When we first built Octopus, we imagined it would be used by small teams to deploy applications to a dozen or so machines. Over time, we've seen customers scale Octopus up to many thousands of machines, deploying hundreds of different projects. At that scale, customers need their Octopus Servers to be online at all times, so we support running a single Octopus Server across a multi-node, high availability cluster.
One great big Octopus Server isn't always a great idea though.
You may have a large number of teams that have little in common. That was the case at Accenture, who standardized on Octopus across the organization, and had many hundreds of teams on a handful of very large Octopus Servers. For their scenario, it made more sense to split the big Octopus Servers into lots of small ones, effectively giving each team or handful of teams their own small, isolated Octopus Servers.
Or perhaps your organization is PCI compliant, and requires a strict separation between your development and production environments. Customers in this situation often manage an Octopus Server in each security zone and synchronize projects across the two.
The more we thought about it, the more we realized there are a few compelling reasons why you might split up your Octopus Server:
Independent teams: Your organization, like Accenture, has multiple teams that work independently. Currently Octopus has many entities that are shared between Projects (e.g. Lifecycles, Variable Sets, Step Templates, etc). Separate Octopus Servers ensure your peas and carrots stay on their own sides of the plate.
Scale: Machines have finite resources. Whilst a high availability cluster allows you to scale work across multiple servers, there are many situations where having large numbers of entities (Environments, Machines, Projects, etc) impacts performance and usability.
Secure Environments: For security or compliance reasons your organization requires strict separation between your development and production environments. Many customers address this by having an Octopus Server in each security zone.
Distributed Environments: Many organizations deploy to environments across multiple geographic regions. Deployment performance (particularly package transfers) can be dramatically improved by hosting an Octopus Server in each location.
You can do all this with Octopus now, but it hurts
All of these are real-world scenarios, and our customers are dealing with them currently. In each of these cases we have found ways to get the job done, but it doesn't feel like we've solved all of these problems in a "first-class" way.
Let's take a look at some examples.
Scaling out across multiple Octopus Servers
The independent teams and scale scenarios are typically dealt with by spreading many Octopus Servers across one or more machines, often using high availability clusters somewhere in the mix.
OK, now you've decided to shard across multiple servers; you've solved some problems, but you've replaced them with others:
- How do you manage identity and access control across your Octopus Servers?
- How do you manage Octopus upgrades across your Servers?
- What if you wish to share some things like step templates, variable sets, or even deployment targets?
To solve the identity and access control problem you could use one of our federated authentication providers to enable single sign-on (SSO), but managing the rights each user is granted on each of your Octopus Servers can be painful.
You can share data between Octopus Servers using data migration, but this is complex and there is no good way to handle conflicts.
Promoting releases across multiple Octopus Servers
The secure environments and distributed environments scenarios are similar to independent teams and scale, but different.
Generally what is desired is a way to promote a release between Octopus Servers. Ideally retaining all the Octopus goodness like viewing the progression on the dashboard and deployments being as simple as clicking a button.
Today, this is often tackled via a few approaches:
- Isolated Octopus Servers: placing an Octopus Server in each zone.

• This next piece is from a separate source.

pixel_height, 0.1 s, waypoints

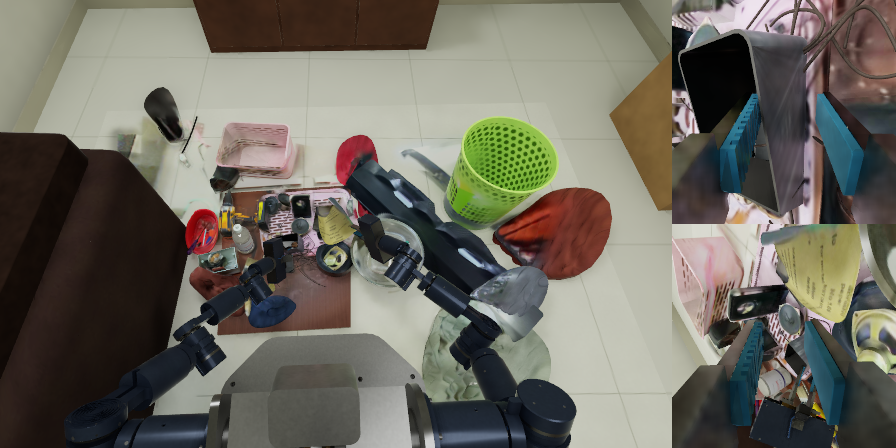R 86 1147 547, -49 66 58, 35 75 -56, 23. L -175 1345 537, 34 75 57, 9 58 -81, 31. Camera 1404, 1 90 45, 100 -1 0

- Offline-Drop deployment targets: to deploy your release to machines that can't communicate with an Octopus Server.
- The Octopus Migrator utility: to migrate entities between Octopus Servers.
These all work; there are many customers using them every day. But they all have downsides:
- Offline-drop deployments have to be executed manually on each target machine, and don't allow you to view the results of the deployment or the task logs.
- The Migrator utility was never designed for promoting a single release between environments.
- Isolated Octopus Servers suffer from all the management headaches we mentioned earlier.
In short, they don't solve the root problems in a way that we are happy with.
Octopus Deploy 4.0
Can you imagine a tool which lets you manage identity, access control, upgrades, and information sharing across an entire farm of Octopus Servers? We can!
Can you imagine promoting a release from one Octopus Server to another, and seeing the deployment results flow back across, even if the servers are completely disconnected? We can imagine that too!
At Octopus HQ we have been thinking about the next major release of Octopus Deploy: version 4.0
A primary focus of this release will be addressing the scenarios introduced above, and we are going to delve into much more detail in posts in the coming weeks.